Aulax cancellata
- Conservation status: Least Concern (IUCN 3.1)

Scientific classification
- Kingdom: Plantae
- Clade: Tracheophytes
- Clade: Angiosperms
- Clade: Eudicots
- Order: Proteales
- Family: Proteaceae
- Genus: Aulax
- Species: A. cancellata
- Binomial name: Aulax cancellata (L.) Druce

= Aulax cancellata =

- Genus: Aulax
- Species: cancellata
- Authority: (L.) Druce
- Conservation status: LC

Flowering shrub from South Africa

Aulax cancellata, the channel-leaf featherbush, is a shrub that is native to the Western Cape and the Eastern Cape and belongs to the genus Aulax. This plant is widespread, it occurs on the Cape Peninsula, Hottentots-Holland Mountains to the Langeberg and Kouga Mountains, Swartberg and Kammanassie Mountains. The shrub grows upright with a single stem and grows up to 2.5 m tall.

The plant dies in a fire but the seeds survive.

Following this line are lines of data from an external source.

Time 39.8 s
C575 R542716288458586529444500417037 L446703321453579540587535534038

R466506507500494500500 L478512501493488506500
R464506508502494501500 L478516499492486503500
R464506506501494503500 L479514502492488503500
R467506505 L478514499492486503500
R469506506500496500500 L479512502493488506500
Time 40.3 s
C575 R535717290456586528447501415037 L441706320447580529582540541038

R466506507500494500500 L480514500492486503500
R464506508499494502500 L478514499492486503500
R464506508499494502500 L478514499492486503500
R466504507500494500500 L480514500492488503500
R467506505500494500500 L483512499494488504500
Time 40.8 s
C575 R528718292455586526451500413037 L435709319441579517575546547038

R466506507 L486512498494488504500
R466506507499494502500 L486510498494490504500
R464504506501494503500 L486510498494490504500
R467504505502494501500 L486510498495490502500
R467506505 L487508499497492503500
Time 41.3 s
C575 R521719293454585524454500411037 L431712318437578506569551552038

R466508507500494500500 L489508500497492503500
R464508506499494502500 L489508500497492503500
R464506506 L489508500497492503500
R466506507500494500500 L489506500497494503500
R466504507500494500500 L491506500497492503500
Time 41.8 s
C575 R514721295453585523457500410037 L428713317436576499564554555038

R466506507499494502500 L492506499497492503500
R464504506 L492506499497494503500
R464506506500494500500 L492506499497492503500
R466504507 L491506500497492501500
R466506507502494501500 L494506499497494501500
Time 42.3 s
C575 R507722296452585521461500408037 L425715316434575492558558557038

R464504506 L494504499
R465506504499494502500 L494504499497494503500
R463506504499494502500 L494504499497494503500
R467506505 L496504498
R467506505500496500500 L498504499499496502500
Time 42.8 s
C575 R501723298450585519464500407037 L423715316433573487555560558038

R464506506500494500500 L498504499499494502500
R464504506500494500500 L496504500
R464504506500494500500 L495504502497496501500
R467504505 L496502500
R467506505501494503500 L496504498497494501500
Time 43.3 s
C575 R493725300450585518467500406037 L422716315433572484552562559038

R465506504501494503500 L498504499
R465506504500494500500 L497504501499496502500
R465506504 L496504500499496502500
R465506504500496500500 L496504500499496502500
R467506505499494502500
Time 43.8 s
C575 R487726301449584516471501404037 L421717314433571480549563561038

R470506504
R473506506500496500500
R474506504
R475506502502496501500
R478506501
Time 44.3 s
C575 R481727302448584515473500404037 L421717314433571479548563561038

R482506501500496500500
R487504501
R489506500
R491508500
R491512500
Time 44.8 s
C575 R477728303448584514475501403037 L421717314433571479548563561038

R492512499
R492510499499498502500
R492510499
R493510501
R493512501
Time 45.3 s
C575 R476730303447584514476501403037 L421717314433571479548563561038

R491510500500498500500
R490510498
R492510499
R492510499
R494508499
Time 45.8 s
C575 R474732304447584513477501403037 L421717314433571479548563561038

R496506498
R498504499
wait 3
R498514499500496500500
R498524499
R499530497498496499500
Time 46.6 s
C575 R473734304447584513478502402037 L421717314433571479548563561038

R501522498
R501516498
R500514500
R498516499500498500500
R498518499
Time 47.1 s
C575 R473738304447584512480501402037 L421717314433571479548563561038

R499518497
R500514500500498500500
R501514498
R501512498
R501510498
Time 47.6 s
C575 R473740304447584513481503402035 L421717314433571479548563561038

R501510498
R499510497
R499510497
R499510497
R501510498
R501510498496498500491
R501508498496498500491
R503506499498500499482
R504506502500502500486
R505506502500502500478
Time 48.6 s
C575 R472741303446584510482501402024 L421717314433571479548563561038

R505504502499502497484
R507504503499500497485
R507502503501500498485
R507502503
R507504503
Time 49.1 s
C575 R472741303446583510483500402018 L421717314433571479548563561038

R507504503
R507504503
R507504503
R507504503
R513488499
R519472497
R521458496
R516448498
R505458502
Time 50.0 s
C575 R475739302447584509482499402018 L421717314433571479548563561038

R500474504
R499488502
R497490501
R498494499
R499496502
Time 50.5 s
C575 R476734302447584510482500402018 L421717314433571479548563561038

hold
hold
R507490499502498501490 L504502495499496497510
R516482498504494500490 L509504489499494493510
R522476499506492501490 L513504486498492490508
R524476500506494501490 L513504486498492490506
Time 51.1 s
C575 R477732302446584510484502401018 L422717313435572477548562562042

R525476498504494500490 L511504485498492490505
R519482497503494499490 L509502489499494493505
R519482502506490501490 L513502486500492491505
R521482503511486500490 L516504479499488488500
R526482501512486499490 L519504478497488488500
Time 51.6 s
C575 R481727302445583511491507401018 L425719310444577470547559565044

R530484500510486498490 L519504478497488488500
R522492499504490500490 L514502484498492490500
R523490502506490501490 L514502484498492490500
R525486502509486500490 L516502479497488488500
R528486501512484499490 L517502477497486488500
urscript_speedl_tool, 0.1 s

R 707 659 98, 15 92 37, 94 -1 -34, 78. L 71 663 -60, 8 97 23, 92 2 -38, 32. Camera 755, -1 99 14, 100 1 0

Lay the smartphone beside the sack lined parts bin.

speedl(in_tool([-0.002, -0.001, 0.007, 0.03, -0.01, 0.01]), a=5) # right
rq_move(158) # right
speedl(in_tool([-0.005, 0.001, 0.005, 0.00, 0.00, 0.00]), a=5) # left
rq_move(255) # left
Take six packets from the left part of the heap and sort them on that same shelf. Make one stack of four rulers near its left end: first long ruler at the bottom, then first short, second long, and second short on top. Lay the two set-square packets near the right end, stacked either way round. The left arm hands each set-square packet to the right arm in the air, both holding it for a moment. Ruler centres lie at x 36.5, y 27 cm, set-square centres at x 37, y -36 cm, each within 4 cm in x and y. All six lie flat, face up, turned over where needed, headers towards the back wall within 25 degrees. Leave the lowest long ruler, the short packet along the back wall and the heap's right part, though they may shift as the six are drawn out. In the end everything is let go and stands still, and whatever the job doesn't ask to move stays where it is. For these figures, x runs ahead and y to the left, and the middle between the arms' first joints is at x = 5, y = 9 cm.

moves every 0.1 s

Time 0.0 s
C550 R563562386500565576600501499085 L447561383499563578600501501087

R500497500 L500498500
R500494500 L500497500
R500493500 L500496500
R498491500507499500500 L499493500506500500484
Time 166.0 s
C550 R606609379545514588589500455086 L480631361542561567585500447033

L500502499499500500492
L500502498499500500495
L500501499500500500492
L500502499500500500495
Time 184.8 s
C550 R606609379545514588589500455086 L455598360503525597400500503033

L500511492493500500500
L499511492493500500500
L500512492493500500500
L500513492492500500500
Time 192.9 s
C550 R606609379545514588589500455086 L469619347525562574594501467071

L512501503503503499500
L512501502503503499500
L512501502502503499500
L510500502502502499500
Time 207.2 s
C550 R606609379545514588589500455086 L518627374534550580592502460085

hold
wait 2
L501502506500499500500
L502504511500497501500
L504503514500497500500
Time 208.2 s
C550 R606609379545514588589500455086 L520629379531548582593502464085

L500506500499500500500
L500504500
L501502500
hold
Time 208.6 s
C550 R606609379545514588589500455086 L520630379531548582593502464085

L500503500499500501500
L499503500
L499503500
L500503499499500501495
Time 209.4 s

The plant is bisexual, male and female flowers grow on different plants. The plants bloom from November to February. A variety of insect species help pollinate the plants. Female flowers dry out and form a woody shell in which the seeds are formed and preserved. The plant grows in sandstone soil at altitudes of 0 to 1 200 m.
In Afrikaans it is known as Geelveer.